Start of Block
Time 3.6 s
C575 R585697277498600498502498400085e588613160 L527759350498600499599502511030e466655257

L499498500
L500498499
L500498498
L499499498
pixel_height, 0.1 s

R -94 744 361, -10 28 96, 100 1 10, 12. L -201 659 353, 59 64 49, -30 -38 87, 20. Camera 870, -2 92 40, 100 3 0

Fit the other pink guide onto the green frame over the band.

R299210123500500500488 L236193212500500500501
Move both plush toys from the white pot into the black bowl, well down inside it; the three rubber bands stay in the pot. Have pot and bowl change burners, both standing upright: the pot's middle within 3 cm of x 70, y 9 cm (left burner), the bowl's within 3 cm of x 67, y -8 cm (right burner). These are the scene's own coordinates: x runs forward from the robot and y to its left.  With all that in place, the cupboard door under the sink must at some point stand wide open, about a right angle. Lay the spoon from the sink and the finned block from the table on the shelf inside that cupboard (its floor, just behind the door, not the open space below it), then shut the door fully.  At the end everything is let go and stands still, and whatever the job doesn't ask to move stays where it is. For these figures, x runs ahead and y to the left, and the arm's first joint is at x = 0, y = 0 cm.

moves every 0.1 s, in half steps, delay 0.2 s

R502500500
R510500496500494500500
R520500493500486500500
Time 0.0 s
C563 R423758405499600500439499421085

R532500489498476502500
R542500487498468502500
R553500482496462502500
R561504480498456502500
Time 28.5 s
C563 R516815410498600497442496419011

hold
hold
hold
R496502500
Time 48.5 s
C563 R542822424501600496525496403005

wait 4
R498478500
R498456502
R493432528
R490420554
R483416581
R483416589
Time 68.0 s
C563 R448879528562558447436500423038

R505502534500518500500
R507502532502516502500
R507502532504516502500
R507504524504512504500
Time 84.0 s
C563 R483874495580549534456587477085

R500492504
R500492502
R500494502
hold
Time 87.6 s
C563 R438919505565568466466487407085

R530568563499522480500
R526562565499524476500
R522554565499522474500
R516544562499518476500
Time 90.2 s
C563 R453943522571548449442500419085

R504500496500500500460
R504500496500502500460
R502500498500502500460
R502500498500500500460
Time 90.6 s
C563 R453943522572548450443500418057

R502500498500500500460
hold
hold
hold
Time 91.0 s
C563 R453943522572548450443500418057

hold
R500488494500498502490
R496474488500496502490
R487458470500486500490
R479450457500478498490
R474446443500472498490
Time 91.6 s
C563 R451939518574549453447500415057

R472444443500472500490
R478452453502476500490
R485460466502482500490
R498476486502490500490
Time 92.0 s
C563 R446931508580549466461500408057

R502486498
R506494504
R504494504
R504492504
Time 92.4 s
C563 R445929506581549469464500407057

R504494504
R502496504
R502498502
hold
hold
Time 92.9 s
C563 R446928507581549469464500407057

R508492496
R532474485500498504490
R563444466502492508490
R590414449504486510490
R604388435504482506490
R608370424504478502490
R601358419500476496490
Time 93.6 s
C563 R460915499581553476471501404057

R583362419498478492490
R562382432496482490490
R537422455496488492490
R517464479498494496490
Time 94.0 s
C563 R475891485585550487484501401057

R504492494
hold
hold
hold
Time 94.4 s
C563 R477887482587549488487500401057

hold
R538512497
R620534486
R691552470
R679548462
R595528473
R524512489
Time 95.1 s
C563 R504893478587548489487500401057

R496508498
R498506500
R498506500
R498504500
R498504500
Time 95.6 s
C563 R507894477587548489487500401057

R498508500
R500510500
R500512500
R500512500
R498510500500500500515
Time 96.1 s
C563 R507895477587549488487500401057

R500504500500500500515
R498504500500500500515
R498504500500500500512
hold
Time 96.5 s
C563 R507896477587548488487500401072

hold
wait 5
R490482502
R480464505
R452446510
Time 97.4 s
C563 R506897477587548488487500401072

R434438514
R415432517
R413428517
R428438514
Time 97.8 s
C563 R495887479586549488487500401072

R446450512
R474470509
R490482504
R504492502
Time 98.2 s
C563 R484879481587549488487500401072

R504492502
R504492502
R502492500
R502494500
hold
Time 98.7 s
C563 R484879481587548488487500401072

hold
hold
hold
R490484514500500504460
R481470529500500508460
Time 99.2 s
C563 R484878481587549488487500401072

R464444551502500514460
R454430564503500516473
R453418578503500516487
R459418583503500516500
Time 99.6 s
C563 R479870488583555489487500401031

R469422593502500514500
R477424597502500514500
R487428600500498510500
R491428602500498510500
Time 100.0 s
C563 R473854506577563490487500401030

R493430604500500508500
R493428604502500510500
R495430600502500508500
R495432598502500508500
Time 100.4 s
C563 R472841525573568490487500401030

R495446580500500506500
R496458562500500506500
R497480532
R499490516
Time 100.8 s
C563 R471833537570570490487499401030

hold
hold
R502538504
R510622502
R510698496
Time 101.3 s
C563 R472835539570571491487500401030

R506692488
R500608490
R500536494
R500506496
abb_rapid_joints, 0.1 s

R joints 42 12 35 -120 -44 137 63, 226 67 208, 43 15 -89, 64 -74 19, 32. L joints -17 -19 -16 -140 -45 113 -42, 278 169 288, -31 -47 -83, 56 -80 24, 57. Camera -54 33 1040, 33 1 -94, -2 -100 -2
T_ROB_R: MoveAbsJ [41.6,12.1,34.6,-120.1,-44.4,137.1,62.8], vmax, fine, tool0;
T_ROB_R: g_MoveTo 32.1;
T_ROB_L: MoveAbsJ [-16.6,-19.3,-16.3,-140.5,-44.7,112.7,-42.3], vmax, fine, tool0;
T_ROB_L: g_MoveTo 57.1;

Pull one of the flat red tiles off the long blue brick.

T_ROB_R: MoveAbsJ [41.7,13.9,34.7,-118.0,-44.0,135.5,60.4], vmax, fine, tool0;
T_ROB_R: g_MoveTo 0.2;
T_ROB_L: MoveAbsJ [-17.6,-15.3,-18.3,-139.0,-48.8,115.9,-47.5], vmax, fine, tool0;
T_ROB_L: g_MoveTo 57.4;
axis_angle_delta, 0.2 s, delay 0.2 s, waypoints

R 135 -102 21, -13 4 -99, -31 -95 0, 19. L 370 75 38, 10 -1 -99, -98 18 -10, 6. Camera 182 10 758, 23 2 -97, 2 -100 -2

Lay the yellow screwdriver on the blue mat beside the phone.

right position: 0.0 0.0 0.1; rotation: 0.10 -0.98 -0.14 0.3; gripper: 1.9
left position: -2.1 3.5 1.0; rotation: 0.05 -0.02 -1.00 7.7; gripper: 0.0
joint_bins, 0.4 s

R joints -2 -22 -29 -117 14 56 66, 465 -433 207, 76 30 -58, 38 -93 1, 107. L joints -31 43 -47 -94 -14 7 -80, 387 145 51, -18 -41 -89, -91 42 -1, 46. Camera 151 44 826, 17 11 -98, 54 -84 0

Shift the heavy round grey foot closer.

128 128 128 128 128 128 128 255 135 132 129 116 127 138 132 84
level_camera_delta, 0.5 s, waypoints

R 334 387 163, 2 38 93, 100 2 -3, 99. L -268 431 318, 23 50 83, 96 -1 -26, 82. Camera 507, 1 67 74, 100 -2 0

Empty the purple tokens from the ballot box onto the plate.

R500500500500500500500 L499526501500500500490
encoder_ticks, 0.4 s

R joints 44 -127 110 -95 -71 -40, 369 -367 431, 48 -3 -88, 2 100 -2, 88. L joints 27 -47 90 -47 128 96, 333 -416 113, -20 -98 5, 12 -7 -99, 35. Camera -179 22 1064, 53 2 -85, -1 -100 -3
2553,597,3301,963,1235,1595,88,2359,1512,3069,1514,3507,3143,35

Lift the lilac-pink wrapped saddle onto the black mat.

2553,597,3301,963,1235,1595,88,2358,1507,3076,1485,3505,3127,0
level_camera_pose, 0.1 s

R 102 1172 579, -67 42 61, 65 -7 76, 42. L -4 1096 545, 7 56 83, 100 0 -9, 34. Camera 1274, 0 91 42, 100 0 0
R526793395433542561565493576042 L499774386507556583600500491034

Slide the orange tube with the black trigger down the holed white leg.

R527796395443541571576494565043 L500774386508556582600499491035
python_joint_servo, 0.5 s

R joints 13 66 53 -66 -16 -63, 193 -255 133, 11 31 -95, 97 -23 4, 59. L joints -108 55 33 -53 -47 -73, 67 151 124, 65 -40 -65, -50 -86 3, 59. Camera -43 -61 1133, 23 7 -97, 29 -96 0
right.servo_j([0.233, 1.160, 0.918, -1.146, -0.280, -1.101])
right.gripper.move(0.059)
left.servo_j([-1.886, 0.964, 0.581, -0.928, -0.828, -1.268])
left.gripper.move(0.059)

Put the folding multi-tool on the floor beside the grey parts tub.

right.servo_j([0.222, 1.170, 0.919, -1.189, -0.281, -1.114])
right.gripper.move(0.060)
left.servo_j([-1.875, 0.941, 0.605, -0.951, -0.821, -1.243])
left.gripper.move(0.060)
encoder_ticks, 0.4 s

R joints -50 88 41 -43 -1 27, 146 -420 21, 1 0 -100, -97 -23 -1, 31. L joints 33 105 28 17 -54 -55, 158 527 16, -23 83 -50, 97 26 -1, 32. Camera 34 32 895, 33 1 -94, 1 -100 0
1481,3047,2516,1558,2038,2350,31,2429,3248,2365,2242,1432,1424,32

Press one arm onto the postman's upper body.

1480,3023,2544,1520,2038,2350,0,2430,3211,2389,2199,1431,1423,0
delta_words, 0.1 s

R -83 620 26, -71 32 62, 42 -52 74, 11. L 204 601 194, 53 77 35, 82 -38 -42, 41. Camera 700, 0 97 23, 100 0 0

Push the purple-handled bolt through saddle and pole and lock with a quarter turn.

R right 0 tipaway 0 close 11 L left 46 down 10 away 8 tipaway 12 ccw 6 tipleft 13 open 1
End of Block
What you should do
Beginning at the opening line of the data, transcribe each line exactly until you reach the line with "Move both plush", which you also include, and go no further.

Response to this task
Time 3.6 s
C575 R585697277498600498502498400085e588613160 L527759350498600499599502511030e466655257

L499498500
L500498499
L500498498
L499499498
pixel_height, 0.1 s

R -94 744 361, -10 28 96, 100 1 10, 12. L -201 659 353, 59 64 49, -30 -38 87, 20. Camera 870, -2 92 40, 100 3 0

Fit the other pink guide onto the green frame over the band.

R299210123500500500488 L236193212500500500501
Move both plush toys from the white pot into the black bowl, well down inside it; the three rubber bands stay in the pot. Have pot and bowl change burners, both standing upright: the pot's middle within 3 cm of x 70, y 9 cm (left burner), the bowl's within 3 cm of x 67, y -8 cm (right burner). These are the scene's own coordinates: x runs forward from the robot and y to its left.  With all that in place, the cupboard door under the sink must at some point stand wide open, about a right angle. Lay the spoon from the sink and the finned block from the table on the shelf inside that cupboard (its floor, just behind the door, not the open space below it), then shut the door fully.  At the end everything is let go and stands still, and whatever the job doesn't ask to move stays where it is. For these figures, x runs ahead and y to the left, and the arm's first joint is at x = 0, y = 0 cm.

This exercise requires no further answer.